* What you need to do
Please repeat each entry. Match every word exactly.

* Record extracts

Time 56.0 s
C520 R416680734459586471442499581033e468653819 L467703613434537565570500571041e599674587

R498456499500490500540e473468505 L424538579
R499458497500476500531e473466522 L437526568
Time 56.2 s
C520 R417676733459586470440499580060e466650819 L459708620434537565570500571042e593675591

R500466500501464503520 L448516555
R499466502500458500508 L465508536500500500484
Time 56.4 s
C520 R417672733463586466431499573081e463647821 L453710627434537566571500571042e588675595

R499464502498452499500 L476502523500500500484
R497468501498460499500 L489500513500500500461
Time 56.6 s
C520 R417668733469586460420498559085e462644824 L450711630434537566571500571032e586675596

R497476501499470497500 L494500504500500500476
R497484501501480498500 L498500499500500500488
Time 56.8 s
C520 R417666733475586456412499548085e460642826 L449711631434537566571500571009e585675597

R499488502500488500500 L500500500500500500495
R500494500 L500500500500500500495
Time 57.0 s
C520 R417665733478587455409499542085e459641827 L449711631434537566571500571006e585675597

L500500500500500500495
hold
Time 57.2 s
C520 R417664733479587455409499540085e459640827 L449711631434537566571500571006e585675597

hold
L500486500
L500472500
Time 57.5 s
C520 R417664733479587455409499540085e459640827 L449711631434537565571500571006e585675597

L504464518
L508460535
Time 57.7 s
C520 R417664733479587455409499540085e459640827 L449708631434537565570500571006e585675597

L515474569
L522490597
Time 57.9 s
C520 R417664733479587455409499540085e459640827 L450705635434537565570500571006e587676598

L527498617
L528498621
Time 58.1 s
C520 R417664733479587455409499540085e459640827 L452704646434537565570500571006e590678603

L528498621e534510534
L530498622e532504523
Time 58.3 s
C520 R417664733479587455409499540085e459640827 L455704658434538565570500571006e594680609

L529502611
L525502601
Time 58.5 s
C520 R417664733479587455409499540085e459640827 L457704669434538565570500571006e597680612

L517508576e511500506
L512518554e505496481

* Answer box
Time 56.0 s
C520 R416680734459586471442499581033e468653819 L467703613434537565570500571041e599674587

R498456499500490500540e473468505 L424538579
R499458497500476500531e473466522 L437526568
Time 56.2 s
C520 R417676733459586470440499580060e466650819 L459708620434537565570500571042e593675591

R500466500501464503520 L448516555
R499466502500458500508 L465508536500500500484
Time 56.4 s
C520 R417672733463586466431499573081e463647821 L453710627434537566571500571042e588675595

R499464502498452499500 L476502523500500500484
R497468501498460499500 L489500513500500500461
Time 56.6 s
C520 R417668733469586460420498559085e462644824 L450711630434537566571500571032e586675596

R497476501499470497500 L494500504500500500476
R497484501501480498500 L498500499500500500488
Time 56.8 s
C520 R417666733475586456412499548085e460642826 L449711631434537566571500571009e585675597

R499488502500488500500 L500500500500500500495
R500494500 L500500500500500500495
Time 57.0 s
C520 R417665733478587455409499542085e459641827 L449711631434537566571500571006e585675597

L500500500500500500495
hold
Time 57.2 s
C520 R417664733479587455409499540085e459640827 L449711631434537566571500571006e585675597

hold
L500486500
L500472500
Time 57.5 s
C520 R417664733479587455409499540085e459640827 L449711631434537565571500571006e585675597

L504464518
L508460535
Time 57.7 s
C520 R417664733479587455409499540085e459640827 L449708631434537565570500571006e585675597

L515474569
L522490597
Time 57.9 s
C520 R417664733479587455409499540085e459640827 L450705635434537565570500571006e587676598

L527498617
L528498621
Time 58.1 s
C520 R417664733479587455409499540085e459640827 L452704646434537565570500571006e590678603

L528498621e534510534
L530498622e532504523
Time 58.3 s
C520 R417664733479587455409499540085e459640827 L455704658434538565570500571006e594680609

L529502611
L525502601
Time 58.5 s
C520 R417664733479587455409499540085e459640827 L457704669434538565570500571006e597680612

L517508576e511500506
L512518554e505496481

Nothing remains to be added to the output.